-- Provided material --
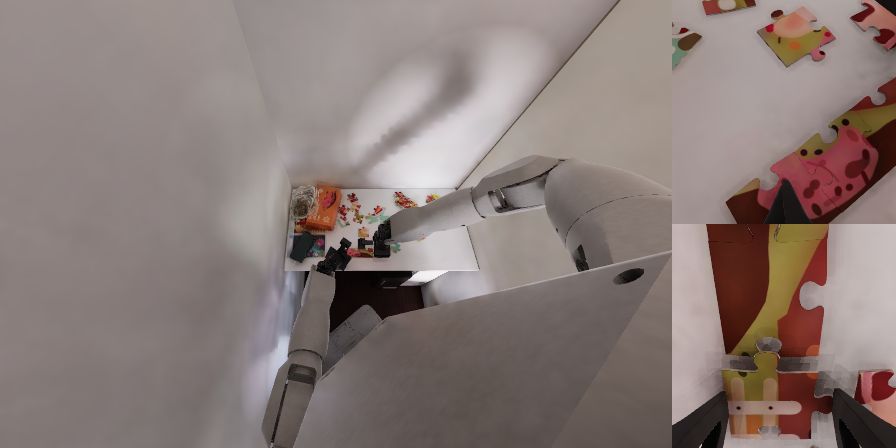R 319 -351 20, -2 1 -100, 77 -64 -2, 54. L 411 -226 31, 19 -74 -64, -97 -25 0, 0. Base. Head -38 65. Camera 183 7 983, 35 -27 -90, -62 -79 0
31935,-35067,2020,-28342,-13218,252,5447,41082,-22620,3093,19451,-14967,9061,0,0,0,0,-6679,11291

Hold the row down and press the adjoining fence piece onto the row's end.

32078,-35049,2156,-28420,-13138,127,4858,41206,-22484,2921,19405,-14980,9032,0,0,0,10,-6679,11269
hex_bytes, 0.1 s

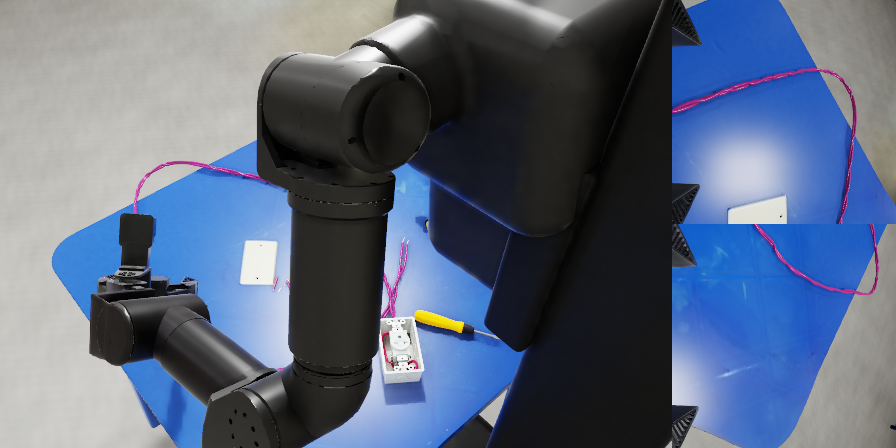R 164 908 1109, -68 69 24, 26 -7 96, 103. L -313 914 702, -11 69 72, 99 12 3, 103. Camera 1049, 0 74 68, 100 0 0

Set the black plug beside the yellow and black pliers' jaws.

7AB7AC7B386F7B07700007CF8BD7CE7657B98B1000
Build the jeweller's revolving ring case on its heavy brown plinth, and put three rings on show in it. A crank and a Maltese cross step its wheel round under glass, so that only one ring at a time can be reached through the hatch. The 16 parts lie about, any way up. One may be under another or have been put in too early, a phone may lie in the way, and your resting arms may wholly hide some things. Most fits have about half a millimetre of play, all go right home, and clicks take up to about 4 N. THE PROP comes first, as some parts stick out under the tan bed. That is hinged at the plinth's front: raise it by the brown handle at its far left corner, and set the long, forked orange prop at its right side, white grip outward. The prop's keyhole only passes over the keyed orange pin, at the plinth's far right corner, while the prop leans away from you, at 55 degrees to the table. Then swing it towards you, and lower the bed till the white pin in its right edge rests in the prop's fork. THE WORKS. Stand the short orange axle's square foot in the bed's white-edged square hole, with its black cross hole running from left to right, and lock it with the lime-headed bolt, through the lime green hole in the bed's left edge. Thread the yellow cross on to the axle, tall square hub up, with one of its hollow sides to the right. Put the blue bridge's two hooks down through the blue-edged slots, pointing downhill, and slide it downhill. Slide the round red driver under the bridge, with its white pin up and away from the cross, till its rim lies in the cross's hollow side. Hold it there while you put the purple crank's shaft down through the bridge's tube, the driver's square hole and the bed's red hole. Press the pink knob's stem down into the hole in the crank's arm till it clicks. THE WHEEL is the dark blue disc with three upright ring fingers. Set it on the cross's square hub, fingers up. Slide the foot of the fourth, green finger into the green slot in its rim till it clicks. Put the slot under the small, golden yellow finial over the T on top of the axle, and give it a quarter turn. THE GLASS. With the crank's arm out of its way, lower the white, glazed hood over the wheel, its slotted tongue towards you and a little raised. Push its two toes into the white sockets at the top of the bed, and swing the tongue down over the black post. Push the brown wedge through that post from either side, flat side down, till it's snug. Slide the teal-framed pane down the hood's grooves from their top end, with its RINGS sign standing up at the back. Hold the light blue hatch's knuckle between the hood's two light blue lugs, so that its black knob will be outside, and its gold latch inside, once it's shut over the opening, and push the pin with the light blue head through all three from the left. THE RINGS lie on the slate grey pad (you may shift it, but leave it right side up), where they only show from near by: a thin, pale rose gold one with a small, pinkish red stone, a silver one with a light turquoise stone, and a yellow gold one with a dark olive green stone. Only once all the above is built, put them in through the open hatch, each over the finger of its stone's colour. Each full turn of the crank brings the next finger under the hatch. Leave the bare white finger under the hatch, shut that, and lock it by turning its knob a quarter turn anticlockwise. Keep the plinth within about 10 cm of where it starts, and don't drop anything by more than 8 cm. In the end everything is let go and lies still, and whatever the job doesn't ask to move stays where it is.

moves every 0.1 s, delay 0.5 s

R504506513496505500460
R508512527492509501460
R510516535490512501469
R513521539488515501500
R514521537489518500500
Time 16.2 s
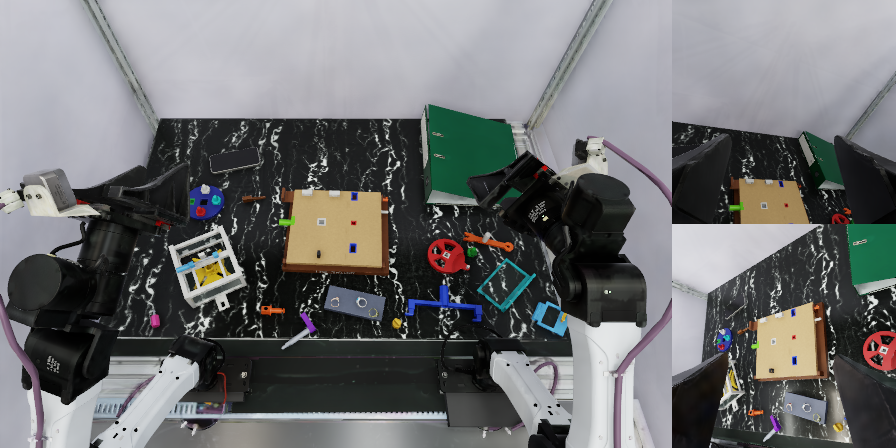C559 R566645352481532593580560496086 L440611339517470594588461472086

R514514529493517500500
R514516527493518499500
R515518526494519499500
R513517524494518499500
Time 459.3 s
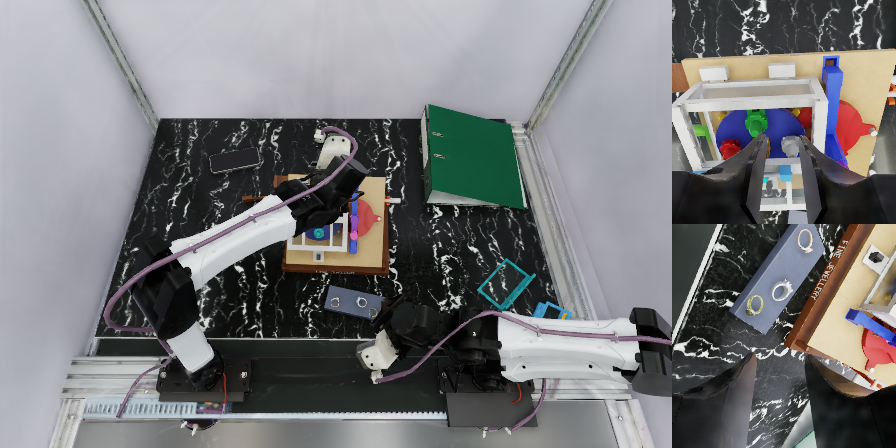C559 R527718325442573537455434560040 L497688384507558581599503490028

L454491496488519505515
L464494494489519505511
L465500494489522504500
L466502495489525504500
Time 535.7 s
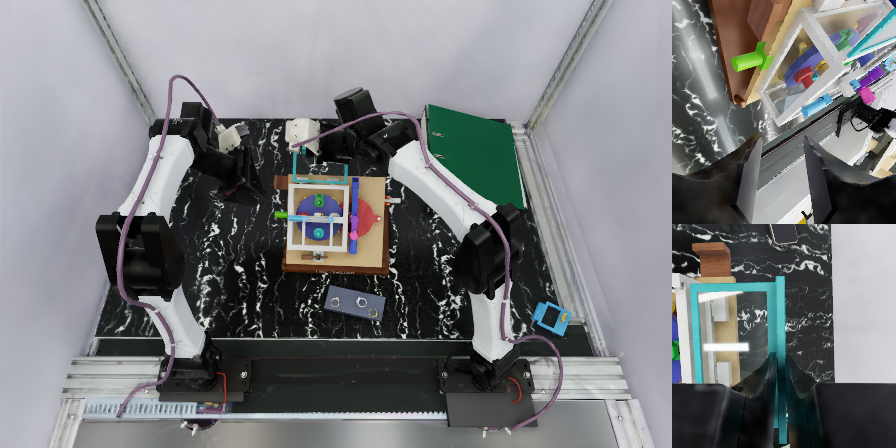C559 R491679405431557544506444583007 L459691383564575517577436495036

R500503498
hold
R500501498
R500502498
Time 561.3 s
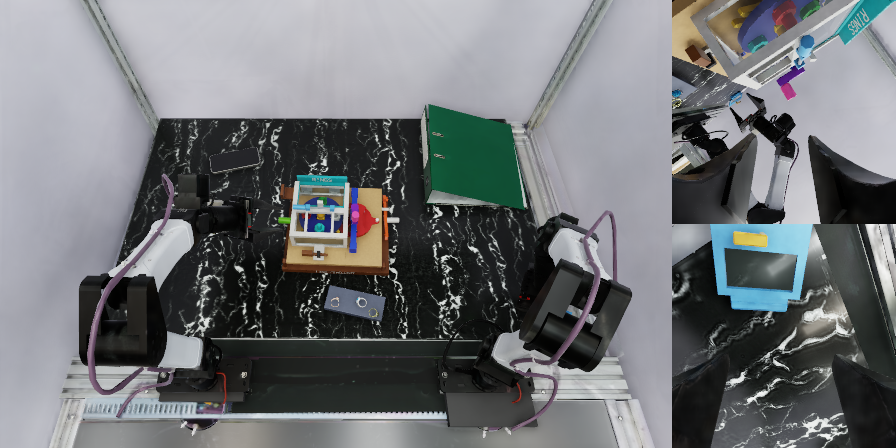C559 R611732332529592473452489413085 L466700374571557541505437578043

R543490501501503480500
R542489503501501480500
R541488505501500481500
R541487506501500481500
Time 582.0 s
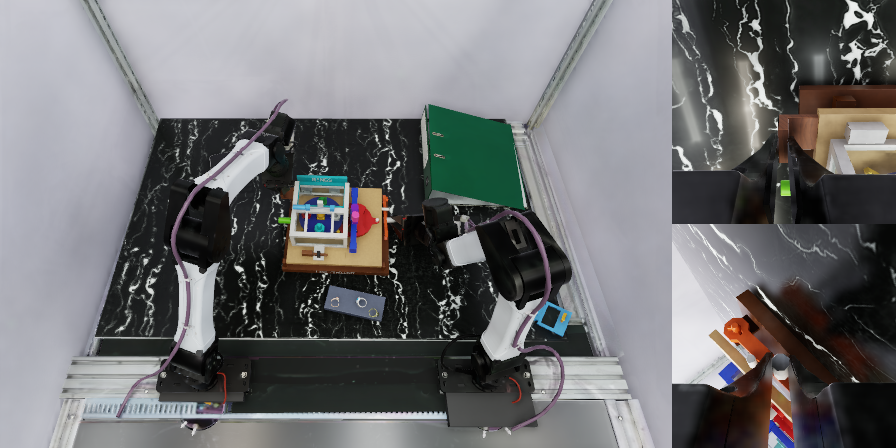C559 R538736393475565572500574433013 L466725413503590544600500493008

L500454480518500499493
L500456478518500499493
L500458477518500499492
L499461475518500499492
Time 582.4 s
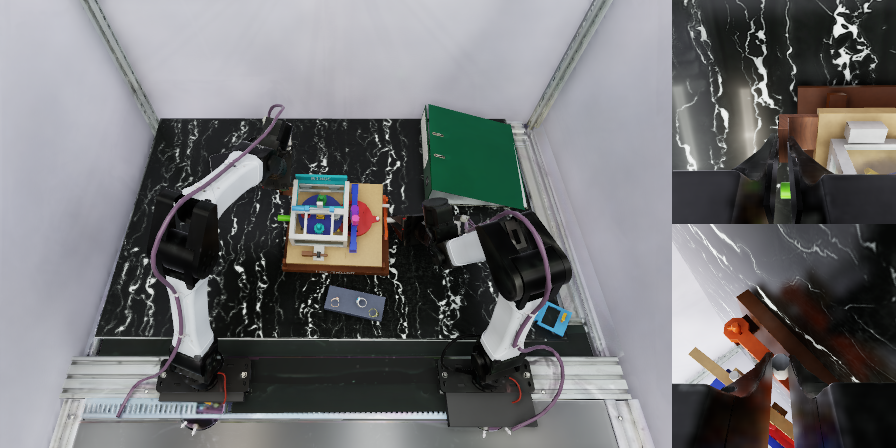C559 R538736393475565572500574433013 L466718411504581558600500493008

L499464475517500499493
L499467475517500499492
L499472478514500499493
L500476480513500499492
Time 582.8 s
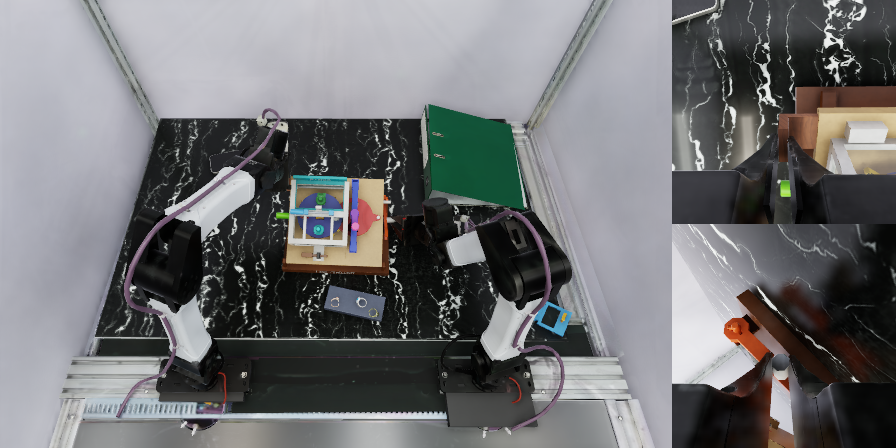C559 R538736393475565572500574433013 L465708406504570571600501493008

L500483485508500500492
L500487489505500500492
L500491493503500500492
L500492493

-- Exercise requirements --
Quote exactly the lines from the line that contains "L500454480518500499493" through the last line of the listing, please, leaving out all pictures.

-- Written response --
L500454480518500499493
L500456478518500499493
L500458477518500499492
L499461475518500499492
Time 582.4 s
C559 R538736393475565572500574433013 L466718411504581558600500493008

L499464475517500499493
L499467475517500499492
L499472478514500499493
L500476480513500499492
Time 582.8 s
C559 R538736393475565572500574433013 L465708406504570571600501493008

L500483485508500500492
L500487489505500500492
L500491493503500500492
L500492493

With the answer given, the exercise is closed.